Hey guys, thanks for the input.
Maybe the simplest way to say it is you may want to control the validation split for the same reasons you would want to control the test split.
The random split i think is fine if your data is exactly balanced in terms of the target classes and the characteristics of the data. But often data is coming from several distributions with varying characteristics (e.g. different test subjects, test environments, noise, sensor mounting, etc), or there is a high degree of class imbalance, so that striating the data (i.e. separating your data into subgroups before splitting) may be necessary to get a ‘fair’ evaluation.
One simple example where you would probably want this is to make sure that all ‘subwindows’ of a sample (i.e. the sliding window applied by edge impulse) belong to the same fold.
In a more complicated example, you may have a limited homebrew dataset that is high quality but you want to leverage some publicly available datasets to make your model more robust.
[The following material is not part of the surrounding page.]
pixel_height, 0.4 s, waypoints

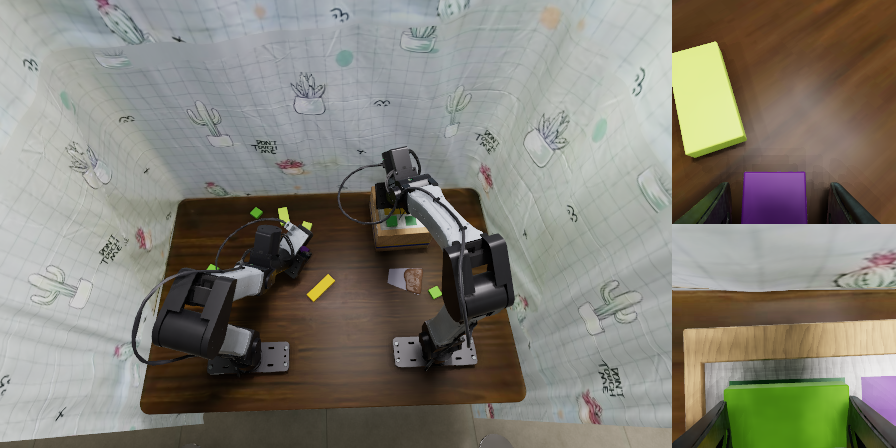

In this case it may be helpful to control your validation data s.t. it matches more closely with your test data, and include less trusted data, or synthetic data, only in the training set (and verify it actually helps model performance). If not you could end up in the situation where you get high validation performance (on account of the more plentiful mismatched data) but low test performance, and if you’re constantly looking at your test set to tweak model performance than it kind of defeats the purpose of having a test set
I think stratifying by class label would help with class imbalance, but being able to stratify by metadata tags would be more powerful.
Again, a hacky way to achieve this would be to just have a reliable method to map from the rows in the X/Y tensors to the sample names (not sure if this can be done currently) - that way I could just encode simple metadata into the names of the samples when I upload them, and decode them in the keras expert mode to decide the validation split.